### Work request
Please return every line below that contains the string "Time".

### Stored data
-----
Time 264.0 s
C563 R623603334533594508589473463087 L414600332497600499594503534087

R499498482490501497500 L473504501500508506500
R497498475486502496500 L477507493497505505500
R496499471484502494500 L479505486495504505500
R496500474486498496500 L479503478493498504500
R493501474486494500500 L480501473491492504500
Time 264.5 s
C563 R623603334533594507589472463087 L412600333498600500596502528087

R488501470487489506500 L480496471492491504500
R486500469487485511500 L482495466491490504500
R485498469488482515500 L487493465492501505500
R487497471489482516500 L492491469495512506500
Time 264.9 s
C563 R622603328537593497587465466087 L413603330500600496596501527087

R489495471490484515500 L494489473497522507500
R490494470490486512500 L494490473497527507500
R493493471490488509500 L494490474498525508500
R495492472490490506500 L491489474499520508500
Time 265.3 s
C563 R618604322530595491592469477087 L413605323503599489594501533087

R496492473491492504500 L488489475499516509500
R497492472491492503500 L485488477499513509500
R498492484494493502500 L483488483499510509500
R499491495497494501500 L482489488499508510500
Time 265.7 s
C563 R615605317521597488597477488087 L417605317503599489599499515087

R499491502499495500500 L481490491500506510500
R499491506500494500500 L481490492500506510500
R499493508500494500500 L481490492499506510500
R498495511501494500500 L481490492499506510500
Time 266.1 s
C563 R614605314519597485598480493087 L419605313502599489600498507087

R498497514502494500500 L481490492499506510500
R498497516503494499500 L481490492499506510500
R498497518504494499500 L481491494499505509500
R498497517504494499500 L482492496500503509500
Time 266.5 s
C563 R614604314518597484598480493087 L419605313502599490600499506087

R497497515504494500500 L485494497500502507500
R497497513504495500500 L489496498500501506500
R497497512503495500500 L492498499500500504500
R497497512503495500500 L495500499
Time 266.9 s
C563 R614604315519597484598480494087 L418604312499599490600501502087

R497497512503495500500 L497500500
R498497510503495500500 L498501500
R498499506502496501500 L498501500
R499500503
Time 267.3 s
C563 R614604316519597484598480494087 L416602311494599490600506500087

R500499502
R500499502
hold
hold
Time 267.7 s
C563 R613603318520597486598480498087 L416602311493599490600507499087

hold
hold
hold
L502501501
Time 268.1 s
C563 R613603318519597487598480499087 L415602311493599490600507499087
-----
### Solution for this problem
Time 264.0 s
Time 264.5 s
Time 264.9 s
Time 265.3 s
Time 265.7 s
Time 266.1 s
Time 266.5 s
Time 266.9 s
Time 267.3 s
Time 267.7 s
Time 268.1 s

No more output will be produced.